The tunnel has miles of plumbing, hundreds of valves, several pumps, generators, water tanks, ventilation fans, ventilation dampers, cameras, evacuation signs, sirens, and the list goes on. All this equipment is controlled by hundreds of computers, with battery backed up power supplies, networked over miles of fibre-optic cable. A failure in any part of the system can lead to multiple fatalities. A possum sleeping in a fan, a kaka nesting in a deluge pipe, a rat chewing cable: Anything.

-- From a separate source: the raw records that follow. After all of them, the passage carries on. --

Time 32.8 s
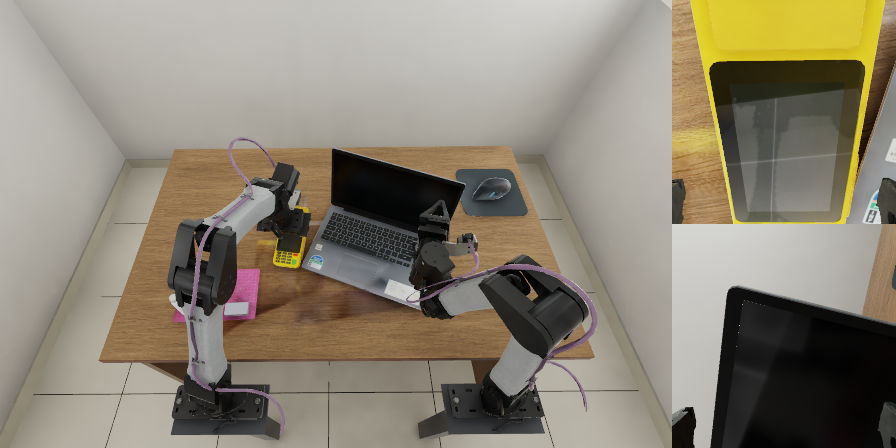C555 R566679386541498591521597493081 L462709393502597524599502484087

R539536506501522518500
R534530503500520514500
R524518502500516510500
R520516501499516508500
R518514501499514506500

Trying to make sure all this complexity works when it should, highway operators frequently close highway tunnels for testing. But that’s not all. Software needs regular updates. Each item of equipment needs regular replacement (every ten to fifteen years for computers, perhaps 20 to 30 years for pumps, and so on and on). And of course there are the inevitable accidents, out of control vehicles damaging equipment, safety barriers, and so on. Any replacement, maintenance, or upgrade job requires a tunnel closure.
High BCR Reduces Risk
The Remutaka Highway project has a very high benefit cost ratio (BCR), with estimated economic benefits more than seven times the construction cost. This means a small increase in cost will not jeopardise the project’s economic viability.
One very important safety feature we rarely see in highway tunnels is the stopping shoulder. An international tunnel consultant observed that in some tunnels, most crashes are caused by stationary vehicles in the traffic lanes. Stopping shoulders reduce that risk. We have to dig out more rock, but because of this project’s high BCR, widening the tunnel to make room for stopping shoulders won’t ruin its economic viability.

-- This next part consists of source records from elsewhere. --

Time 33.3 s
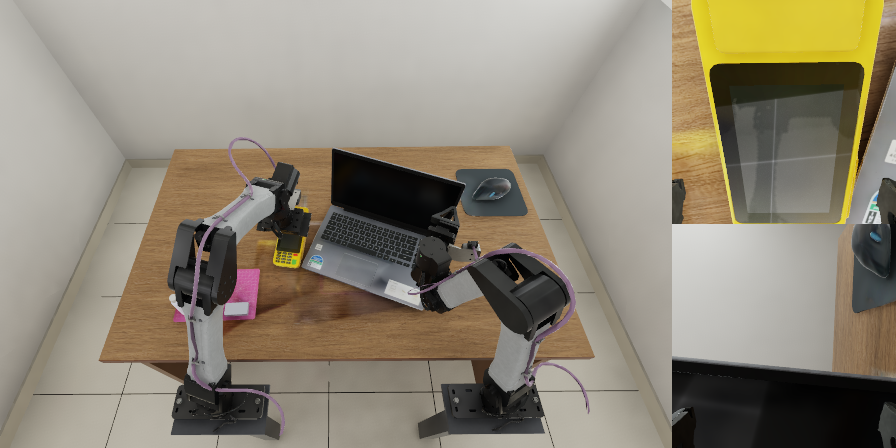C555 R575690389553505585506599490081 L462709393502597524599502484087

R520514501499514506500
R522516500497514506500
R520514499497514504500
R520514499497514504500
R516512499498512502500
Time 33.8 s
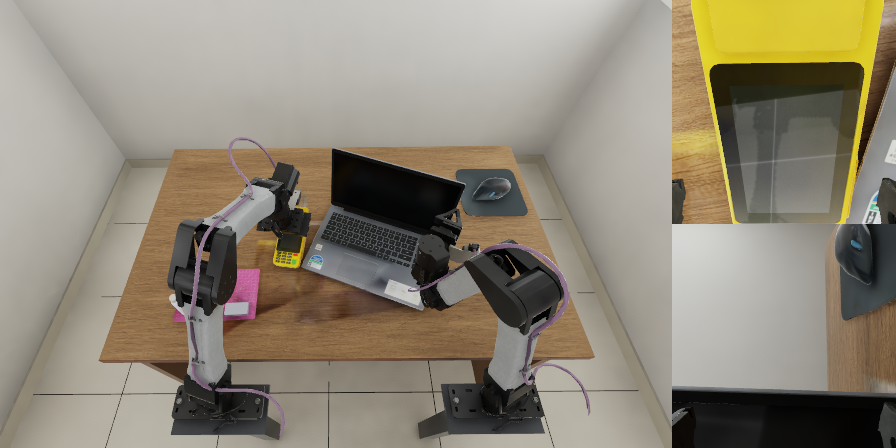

In my opinion, the addition of stopping shoulders does not overcome the safety problem. Even with stopping shoulders, a tunnel would not be as safe as an open cutting.
In the event of a crash in a cutting, seriously injured people can be airlifted from very close to the crash site. With a tunnel, they first need to be taken out into the open. Rescuing crash victims in the confined space of a tunnel is more difficult, even without the heightened risk of fire.

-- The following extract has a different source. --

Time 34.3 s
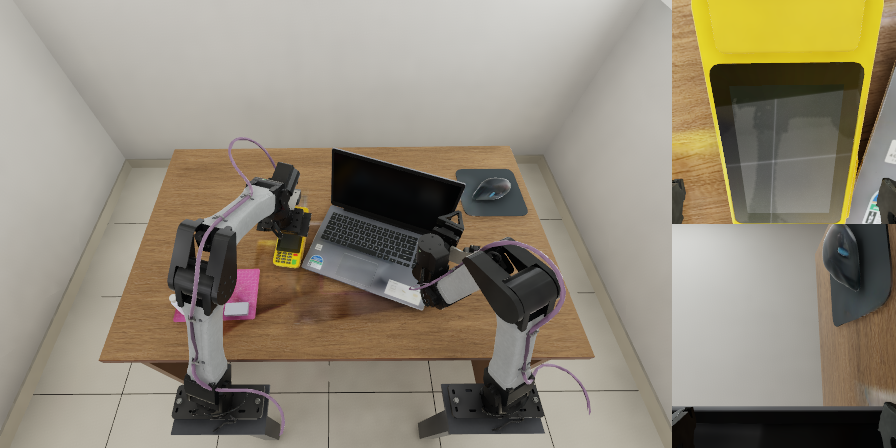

Tunnel crashes are more dangerous, and the victims are less likely to survive even after being rescued. An open cutting is safer.
Reliability
Frequent maintenance closures would be unacceptable for the Remutaka Highway. Closing the Remutaka Highway would force night-time traffic onto the winding, steep, dangerous Remutaka Hill Road. This is unacceptable for some road users. Transferring a patient between Masterton and Lower Hutt or Wellington hospitals over the Remutaka Hill Road, for example, is out of the question. You might as well put the patient inside a washing machine. The only practical option is an expensive air transfer.
Motorway tunnels in Auckland or Sydney do not present this type of problem, because these tunnels run parallel to good quality local roads that can handle displaced night-time tunnel traffic.
Summary
The new Remutaka Highway will overcome a critical constraint on the economy of the Wairarapa and Greater Wellington regions. The highway is designed to be easily upgraded to a true dual-carriage motorway.
Motorways are by far the safest type of road. Remutaka Highway users can expect a big improvement in safety.
Putting a motorway through a tunnel, even with stopping shoulders, undermines the potential safety improvement. In addition, a highway tunnel requires continual monitoring by human operators, increasing the highway’s operating cost.
A highway tunnel will not be reliable, because of frequent closures. Some traffic will be able to detour over the existing Remutaka Hill Road. However, that winding dangerous road is not an option for users such as ambulance operators.
The RRAG business case shows two good routes for a tunnel-free Remutaka Highway.
In my view, putting the new highway through a tunnel would be a mistake.
We are technorg.
Notes
1. Five percent gradient means one metre vertical climb for every 20 metres horizontal distance.
2. I have seen single-tube designs in which part of the tunnel is walled off as an evacuation gallery. However, RRAG has been advised that only a twin-tube design would satisfy current safety requirements in New Zealand.
3. Tunnel fire detection/suppression zones are usually 50 to 100 metres long.